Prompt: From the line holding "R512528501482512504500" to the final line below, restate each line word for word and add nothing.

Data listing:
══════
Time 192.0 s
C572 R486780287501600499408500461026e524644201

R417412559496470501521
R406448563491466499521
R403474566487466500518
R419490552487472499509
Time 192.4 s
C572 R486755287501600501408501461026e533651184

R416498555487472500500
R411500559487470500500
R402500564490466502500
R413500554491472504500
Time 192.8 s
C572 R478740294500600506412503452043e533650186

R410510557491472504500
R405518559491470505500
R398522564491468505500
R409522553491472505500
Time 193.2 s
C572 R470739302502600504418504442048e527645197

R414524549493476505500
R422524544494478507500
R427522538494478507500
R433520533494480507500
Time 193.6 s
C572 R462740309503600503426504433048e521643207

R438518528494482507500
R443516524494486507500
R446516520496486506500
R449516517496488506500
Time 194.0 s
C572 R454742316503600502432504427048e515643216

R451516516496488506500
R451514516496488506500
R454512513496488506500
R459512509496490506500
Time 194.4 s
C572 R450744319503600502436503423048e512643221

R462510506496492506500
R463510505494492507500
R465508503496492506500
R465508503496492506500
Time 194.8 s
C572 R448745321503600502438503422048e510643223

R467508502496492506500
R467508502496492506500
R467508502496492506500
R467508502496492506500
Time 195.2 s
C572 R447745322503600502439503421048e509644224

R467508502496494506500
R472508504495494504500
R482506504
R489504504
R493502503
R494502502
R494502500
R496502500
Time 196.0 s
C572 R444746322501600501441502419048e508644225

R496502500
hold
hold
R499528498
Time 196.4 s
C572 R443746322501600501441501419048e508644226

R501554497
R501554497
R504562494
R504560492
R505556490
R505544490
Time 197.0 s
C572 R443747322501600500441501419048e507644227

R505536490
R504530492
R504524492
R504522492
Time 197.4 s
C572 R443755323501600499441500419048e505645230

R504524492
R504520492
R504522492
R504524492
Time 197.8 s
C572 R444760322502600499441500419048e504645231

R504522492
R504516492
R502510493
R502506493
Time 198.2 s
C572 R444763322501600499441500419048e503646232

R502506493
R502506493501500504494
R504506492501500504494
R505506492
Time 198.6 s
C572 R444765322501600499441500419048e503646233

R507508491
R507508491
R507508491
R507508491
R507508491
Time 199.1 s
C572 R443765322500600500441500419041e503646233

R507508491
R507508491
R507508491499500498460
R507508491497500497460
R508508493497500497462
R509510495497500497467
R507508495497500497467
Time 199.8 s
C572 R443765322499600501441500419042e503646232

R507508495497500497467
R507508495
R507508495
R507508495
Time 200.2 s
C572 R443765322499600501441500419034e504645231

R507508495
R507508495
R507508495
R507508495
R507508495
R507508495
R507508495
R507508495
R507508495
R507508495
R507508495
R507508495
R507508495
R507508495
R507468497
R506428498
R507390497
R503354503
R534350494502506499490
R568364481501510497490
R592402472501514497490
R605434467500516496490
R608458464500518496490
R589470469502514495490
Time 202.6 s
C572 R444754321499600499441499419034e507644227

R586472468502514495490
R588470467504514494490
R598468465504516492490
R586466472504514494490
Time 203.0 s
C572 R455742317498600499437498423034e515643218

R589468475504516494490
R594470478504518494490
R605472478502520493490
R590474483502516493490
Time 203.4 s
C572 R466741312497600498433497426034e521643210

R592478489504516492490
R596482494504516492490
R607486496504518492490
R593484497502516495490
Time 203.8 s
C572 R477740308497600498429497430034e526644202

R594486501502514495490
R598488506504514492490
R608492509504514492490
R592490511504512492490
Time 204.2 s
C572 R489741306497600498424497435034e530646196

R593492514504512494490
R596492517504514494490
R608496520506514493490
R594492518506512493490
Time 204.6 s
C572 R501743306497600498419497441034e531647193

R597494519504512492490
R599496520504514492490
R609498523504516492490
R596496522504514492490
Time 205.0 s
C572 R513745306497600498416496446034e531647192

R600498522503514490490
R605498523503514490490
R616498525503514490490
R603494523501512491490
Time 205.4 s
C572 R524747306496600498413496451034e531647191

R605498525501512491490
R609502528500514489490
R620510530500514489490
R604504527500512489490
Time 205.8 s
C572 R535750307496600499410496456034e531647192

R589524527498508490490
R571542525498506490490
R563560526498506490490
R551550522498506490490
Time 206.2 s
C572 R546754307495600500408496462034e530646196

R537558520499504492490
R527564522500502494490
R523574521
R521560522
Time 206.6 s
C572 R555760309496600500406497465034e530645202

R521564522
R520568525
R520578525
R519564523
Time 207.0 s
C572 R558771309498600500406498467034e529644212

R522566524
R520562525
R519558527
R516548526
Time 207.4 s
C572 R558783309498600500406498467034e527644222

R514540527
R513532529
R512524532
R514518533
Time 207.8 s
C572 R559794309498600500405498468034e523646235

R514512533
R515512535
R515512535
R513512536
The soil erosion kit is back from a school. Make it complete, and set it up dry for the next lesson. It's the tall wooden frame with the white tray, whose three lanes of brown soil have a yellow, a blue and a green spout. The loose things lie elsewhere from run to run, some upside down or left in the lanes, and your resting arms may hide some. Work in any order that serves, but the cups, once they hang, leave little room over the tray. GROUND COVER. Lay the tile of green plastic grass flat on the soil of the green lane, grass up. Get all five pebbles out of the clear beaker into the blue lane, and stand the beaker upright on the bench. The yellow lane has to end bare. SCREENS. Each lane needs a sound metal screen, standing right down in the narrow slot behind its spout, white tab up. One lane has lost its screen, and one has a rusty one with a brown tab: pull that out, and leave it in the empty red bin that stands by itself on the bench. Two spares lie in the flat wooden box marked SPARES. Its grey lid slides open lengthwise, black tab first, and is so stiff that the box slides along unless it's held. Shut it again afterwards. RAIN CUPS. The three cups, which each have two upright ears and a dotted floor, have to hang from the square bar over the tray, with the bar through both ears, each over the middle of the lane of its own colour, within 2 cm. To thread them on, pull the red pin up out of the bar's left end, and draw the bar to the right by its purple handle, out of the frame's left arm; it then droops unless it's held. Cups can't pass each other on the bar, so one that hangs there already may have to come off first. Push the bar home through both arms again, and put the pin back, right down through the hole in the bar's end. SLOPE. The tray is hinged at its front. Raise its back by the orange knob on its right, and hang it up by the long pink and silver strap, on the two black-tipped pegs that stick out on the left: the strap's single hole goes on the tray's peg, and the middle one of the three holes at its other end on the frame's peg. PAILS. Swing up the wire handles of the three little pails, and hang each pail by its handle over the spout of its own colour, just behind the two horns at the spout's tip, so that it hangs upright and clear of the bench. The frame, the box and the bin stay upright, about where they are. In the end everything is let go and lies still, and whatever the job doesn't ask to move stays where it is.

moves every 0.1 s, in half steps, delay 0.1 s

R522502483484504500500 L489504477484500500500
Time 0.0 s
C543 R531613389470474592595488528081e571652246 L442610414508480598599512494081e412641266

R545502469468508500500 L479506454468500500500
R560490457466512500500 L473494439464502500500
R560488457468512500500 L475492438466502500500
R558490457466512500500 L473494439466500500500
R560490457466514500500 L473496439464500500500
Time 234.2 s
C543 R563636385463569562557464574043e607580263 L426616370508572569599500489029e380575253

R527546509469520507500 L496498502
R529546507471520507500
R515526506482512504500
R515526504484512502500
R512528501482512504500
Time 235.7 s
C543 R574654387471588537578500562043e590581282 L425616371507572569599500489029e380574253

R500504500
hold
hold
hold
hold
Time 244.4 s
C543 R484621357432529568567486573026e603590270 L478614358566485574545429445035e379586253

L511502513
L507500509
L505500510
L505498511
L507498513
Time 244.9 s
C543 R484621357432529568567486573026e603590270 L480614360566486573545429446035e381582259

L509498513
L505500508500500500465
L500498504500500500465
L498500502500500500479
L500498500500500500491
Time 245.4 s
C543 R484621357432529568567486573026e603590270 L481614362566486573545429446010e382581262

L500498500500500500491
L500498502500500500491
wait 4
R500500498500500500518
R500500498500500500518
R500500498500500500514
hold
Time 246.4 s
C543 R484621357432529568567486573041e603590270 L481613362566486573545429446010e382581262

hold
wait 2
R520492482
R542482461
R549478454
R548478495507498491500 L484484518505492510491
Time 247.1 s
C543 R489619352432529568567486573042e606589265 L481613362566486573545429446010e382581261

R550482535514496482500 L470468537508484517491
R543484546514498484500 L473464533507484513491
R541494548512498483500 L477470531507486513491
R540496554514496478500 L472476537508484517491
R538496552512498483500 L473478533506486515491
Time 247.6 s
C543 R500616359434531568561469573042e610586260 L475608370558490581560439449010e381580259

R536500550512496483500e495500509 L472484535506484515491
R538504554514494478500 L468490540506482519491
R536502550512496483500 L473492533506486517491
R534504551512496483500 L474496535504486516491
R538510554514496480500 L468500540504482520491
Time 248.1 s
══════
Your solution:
R512528501482512504500
Time 235.7 s
C543 R574654387471588537578500562043e590581282 L425616371507572569599500489029e380574253

R500504500
hold
hold
hold
hold
Time 244.4 s
C543 R484621357432529568567486573026e603590270 L478614358566485574545429445035e379586253

L511502513
L507500509
L505500510
L505498511
L507498513
Time 244.9 s
C543 R484621357432529568567486573026e603590270 L480614360566486573545429446035e381582259

L509498513
L505500508500500500465
L500498504500500500465
L498500502500500500479
L500498500500500500491
Time 245.4 s
C543 R484621357432529568567486573026e603590270 L481614362566486573545429446010e382581262

L500498500500500500491
L500498502500500500491
wait 4
R500500498500500500518
R500500498500500500518
R500500498500500500514
hold
Time 246.4 s
C543 R484621357432529568567486573041e603590270 L481613362566486573545429446010e382581262

hold
wait 2
R520492482
R542482461
R549478454
R548478495507498491500 L484484518505492510491
Time 247.1 s
C543 R489619352432529568567486573042e606589265 L481613362566486573545429446010e382581261

R550482535514496482500 L470468537508484517491
R543484546514498484500 L473464533507484513491
R541494548512498483500 L477470531507486513491
R540496554514496478500 L472476537508484517491
R538496552512498483500 L473478533506486515491
Time 247.6 s
C543 R500616359434531568561469573042e610586260 L475608370558490581560439449010e381580259

R536500550512496483500e495500509 L472484535506484515491
R538504554514494478500 L468490540506482519491
R536502550512496483500 L473492533506486517491
R534504551512496483500 L474496535504486516491
R538510554514496480500 L468500540504482520491
Time 248.1 s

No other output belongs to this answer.